Dieser Wert, der Ursprung meines Gefühls, meiner Revolte, er sagt mir, die Welt ist schlecht, er verkündet eine bessere, er lässt mich jene Handlungen als schlecht empfinden und andere als gut und ich vertraue ihm, weil er mit meinem Herzen spricht. Aber wenn er eine bessere Welt verkündet und ich Teil dieser Welt bin, bin ich dann mit ihr schlecht? Steht und fällt der Sinn meines Lebens mit dem Erfolg des Erreichens dieser besseren Welt? Oder reicht es für mein Heil, wenn ich dazu beitrage? Aber wie lässt sich dieses Beitragen anders bewerten, als am Enderfolg? Rechtfertigt und erzeugt erst der Erfolg das Gute und meinen individuellen Sinn?

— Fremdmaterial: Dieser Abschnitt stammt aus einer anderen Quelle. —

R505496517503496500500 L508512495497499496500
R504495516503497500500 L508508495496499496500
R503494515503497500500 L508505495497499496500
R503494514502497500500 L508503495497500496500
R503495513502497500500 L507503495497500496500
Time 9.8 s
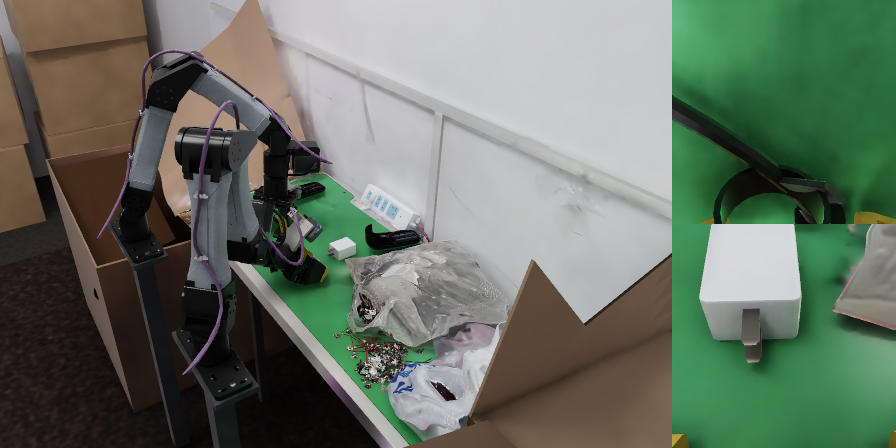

Aber wie soll dieser Erfolg aussehen? Wie könnten wir ihn begreifen, selbst wenn er da wäre? Wir fühlen es, wir fühlen uns dann gut. Aber können wir das nicht jetzt schon? Wieso auf das Ende der Geschichte warten, wenn wir uns auch heute schon gut fühlen können? Ich fühle mich gut, wenn ich einem Menschen helfe, einem hungernden Kind Essen und Obdach gebe, soweit es in meinen Möglichkeiten steht, einen Menschen heile, einen Waldspaziergang mache, ein leckeres Gericht koche und am besten noch mit anderen den Genuss teile und ja ich fühle mich gut, wenn ich den Fluss neben meinem Haus sauber halte und meine Brotkrümel mit den Vögeln teile; wenn ich mit meinen Mitmenschen nur soviel Kohle abbaue, wie die Erde angemessen unserer Not verkraften kann, nur soviel Wald abholze, wie nachwachsen kann, nur so viele Rinder halte, wie ich mit tierwürdigen Mitteln kümmern und die der Boden verkraften kann.

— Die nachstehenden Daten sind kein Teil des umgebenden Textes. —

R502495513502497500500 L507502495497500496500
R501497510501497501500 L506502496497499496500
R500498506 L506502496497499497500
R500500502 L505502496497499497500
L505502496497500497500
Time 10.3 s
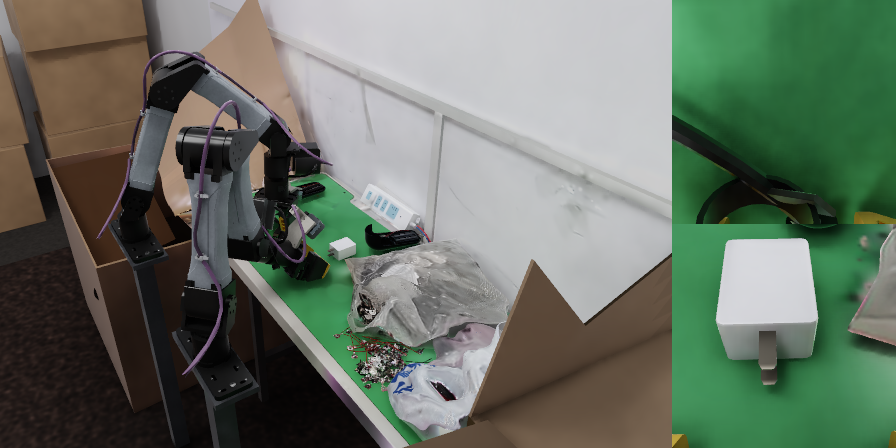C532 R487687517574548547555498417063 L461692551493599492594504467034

Es mag das uns übersteigende Prinzip geben und die Beobachtung, dass ich und viele andere Menschen sich gut fühlen bei Handlungen, die nicht auf Zerstörung, nicht auf Trennung, Gewalt oder Rücksichtslosigkeit basieren, lässt in ihm eine Vernunft, einen Weltgeist vermuten. Aber was nützt jegliche Spekulation darüber, wo diese hinwill oder was dieser letztlich ist? Sie scheint mir nur gefährlich und abzulenken, von dieser so wichtigen Erkenntnis: Ich selbst bin verantwortlich für mein Leben und habe es in der eigenen Hand, mein Handeln, meine Praxis so zu entwickeln, dass es sich für mich gut anfühlt, dass ich mich selbst gut nenne. Und etwas, das gut werden kann, das kann unmöglich seinem Wesen nach schlecht sein. Alles Gewesene kann bejaht werden, die Welt kann nicht gerettet werden, weil sie gut ist und im Werden liegt es an mir, die Handlungen zu finden, die sich gut anfühlen, die ich Kraft all meines Wesens bejahen kann. Aber wie schwer wird es sein, solch eine Praxis auf der verunsicherten Seele und dem verführten Leib des Menschen zu errichten? Ein jeder ist sich sein eigenes Lebenswerk, also auf, geh es an, vergeude keinen Moment und schaffe! Gehe die schwerste Aufgabe an, die es gibt und schaffe dich selbst! Schaffe dich selbst, indem du die Handlungsgedanken folgst, die du Kraft deines ganzen Wesen bejahen kannst.
Die Welt muss nicht gerettet werden, ich muss mich selbst erschaffen.